Expanding visual search for online art collections
Enhancing art discovery by applying AI on Rijksmuseum's Collection Online
Ever wanted to find artworks containing a specific object? Like a particular vase, animal, or architectural element across an art collection? I made this a reality by combining two machine learning models during my graduation research project for Q42 and University of Applied Sciences Windesheim.
First off, what did I actually accomplish? I built two main things in this prototype. I first created a visual search prototype that lets you browse random artworks and select any piece to find similar ones. Just like the visual search features you might know from Pinterest or Google Photos, but now tailored for the Rijksmuseum collection.
In the same prototype I also added segmented search for some 17.000 artworks. For these artworks it's now possible to select a segment (small piece) and do a visual search based on that segment.
The project emerged from the Rijksmuseum Collection Online backlog. While visitors could already use text-to-image search using the Art Explorer, the option to select an artwork or a detail and find similar visuals across the collection remained to be explored.
My research aimed to create a working prototype showcasing the possibility of integrating regular image-to-image search and segmented search into the Rijksmuseum Collection Online landscape. The outcome of the research informed the upcoming visual search implementation planned for 2025–2026. Cool right? Let's dive into how this prototype was brought to life.
Data
Well, first off, the Rijksmuseum stores a large online collection with more than 800.000 artworks. This dataset consists of high-quality images and metadata of each artwork in the collection. Let’s explore the data to know what we are dealing with.
Micrio
For image storage and delivery, I used Micrio, a Q42 venture that offers two key services for my project. Its IIIF service allows me to fetch images in various dimensions and formats as needed during processing. In the prototype, the Micrio Viewer provides an optimised way for users to explore high-definition artwork details without requiring excessive computing power or bandwidth. Micrio is also used for the actual Collection Online website.
The Collection Online team offered me an export that included ObjectNumber from the Rijksmuseum collection object, with a Micrio Id attached to it. Based on this dataset it became possible to easily fetch images for an art object. Below you can see a preview of the content of the dataset.
| ObjectNumber | PreferredMicrioImageId | Width | Height |
|---|---|---|---|
| AK-BR-324 | YlIVA | 6483 | 4679 |
| AK-BR-325 | VDxEs | 5278 | 6301 |
| AK-BR-367 | IsTeU | 3336 | 2652 |
By injecting the PreferredMicrioImageId into a URL like https://iiif.micr.io/YlIVA/full/max/0/default.png.

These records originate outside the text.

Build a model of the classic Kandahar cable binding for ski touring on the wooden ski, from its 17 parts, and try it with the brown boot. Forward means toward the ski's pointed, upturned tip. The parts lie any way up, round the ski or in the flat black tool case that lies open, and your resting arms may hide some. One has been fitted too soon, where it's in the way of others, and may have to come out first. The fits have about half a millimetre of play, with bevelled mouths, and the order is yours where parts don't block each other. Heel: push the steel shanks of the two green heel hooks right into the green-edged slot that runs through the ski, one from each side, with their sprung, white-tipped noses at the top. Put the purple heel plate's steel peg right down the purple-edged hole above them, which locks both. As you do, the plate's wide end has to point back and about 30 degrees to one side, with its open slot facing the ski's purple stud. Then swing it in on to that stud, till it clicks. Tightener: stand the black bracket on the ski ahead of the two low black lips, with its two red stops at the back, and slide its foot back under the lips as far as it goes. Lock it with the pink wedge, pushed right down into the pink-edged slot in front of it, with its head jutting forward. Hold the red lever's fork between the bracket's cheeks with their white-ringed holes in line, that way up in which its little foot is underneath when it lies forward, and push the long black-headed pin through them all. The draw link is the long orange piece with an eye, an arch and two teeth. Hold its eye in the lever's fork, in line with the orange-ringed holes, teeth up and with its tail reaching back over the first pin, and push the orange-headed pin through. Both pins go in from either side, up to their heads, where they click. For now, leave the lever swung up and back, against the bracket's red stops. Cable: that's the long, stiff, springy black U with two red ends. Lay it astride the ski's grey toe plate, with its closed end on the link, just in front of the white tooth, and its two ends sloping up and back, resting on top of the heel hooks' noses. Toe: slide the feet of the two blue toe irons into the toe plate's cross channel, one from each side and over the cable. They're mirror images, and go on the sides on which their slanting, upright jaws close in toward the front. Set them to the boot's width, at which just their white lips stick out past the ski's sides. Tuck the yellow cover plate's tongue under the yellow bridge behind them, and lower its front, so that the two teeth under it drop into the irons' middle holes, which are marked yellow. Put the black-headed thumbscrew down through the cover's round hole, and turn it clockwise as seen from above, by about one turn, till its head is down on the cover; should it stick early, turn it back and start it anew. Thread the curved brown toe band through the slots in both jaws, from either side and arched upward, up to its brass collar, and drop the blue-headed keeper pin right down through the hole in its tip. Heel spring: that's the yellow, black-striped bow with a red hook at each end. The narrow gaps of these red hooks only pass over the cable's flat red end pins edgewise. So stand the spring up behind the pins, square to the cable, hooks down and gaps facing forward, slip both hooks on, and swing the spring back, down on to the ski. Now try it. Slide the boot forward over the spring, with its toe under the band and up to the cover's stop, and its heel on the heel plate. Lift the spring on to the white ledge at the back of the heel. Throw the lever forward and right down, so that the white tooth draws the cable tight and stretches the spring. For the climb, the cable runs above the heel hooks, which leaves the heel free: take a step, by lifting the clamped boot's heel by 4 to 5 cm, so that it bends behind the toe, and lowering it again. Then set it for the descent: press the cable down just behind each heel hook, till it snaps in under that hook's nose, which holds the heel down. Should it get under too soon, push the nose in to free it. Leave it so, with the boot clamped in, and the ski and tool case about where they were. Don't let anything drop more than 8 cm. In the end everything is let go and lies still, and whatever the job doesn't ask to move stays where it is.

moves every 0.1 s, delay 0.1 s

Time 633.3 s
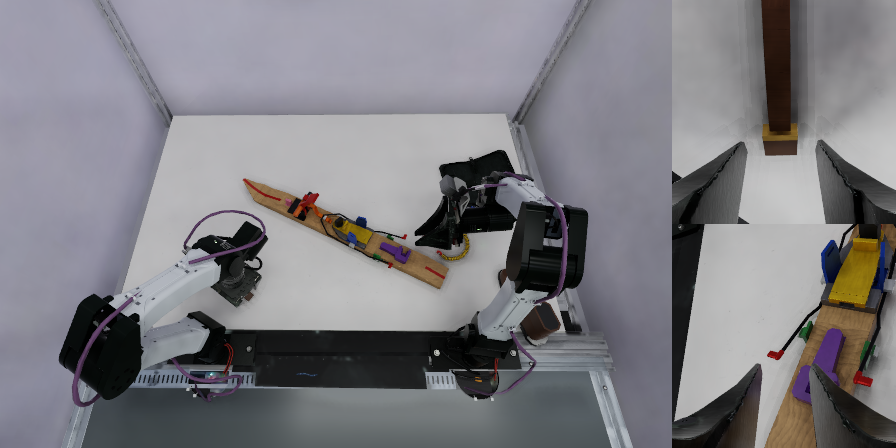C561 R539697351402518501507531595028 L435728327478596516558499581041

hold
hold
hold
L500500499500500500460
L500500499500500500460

The IIIF Micrio API will provide the image that is shown below.

Metadata
Complementing the image data, the Rijksmuseum's comprehensive metadata gave me valuable context for the artworks. Although I only used basic metadata elements to display information on the prototype interface, this data helped me better understand the collection during my research phases.
# Path to the csv
file_path_rijksdata_csv = "data/202001-rma-csv-collection.csv"
# Load the csv
rijksData_df = pd.read_csv(file_path_rijksdata_csv)
# Show the first 3 records to get a grip of the data format
rijksData_df.head(3)
For the metadata I used the 202020-rma-csv-collection.zip metadata dump that is publicly available via data.rijksmuseum.nl.
| Inventory Number | Title | Type | Creator | Year |
|---|---|---|---|---|
| AK-BR-324 | Bell-shaped bowl with bleu poudré, dragons and pearls | Bowl | anonymous | 1800 |
| AK-BR-325 | Egg-shaped vase with a red glaze | Vase | anonymous | 1800 |
| AK-BR-367 | Round box with gold lacquer | Box | unknown | 1775 |
Models
After it became clear what data I had access to, I needed to think about what ML models would be relevant for the project.
For visual search I decided to go for image embedding models. These models can "compress" an image into a vector, preserving information about the images, making it possible to be used in vector databases where a nearest neighbour search can be done, so I could search for similar images.
For the segmentation part of the project, I chose the Segment Anything Model from Meta as it's fairly new but a promising one. Besides, the AI team from Q42 wanted to see its capabilities on the Rijksmuseum collection researched.
Embedding models
So, as mentioned before I used two machine learning techniques in this prototype. Image embeddings models are the first one I will cover. It's the base for finding similar images in the database.
I decided to run a survey on RESNET-50, Jina-CLIP-v1, Google Vision Transformer and DINOv2 on the following metrics:
- Resemblance - How exactly do the results resemble the query image?
- Semantic similarity - Do the results contain similar objects / concepts as the query image?
- Usefulness - How useful are the results for art discovery?
Based on the outcomes of the survey and my own findings, I chose the DINOv2 model from Meta.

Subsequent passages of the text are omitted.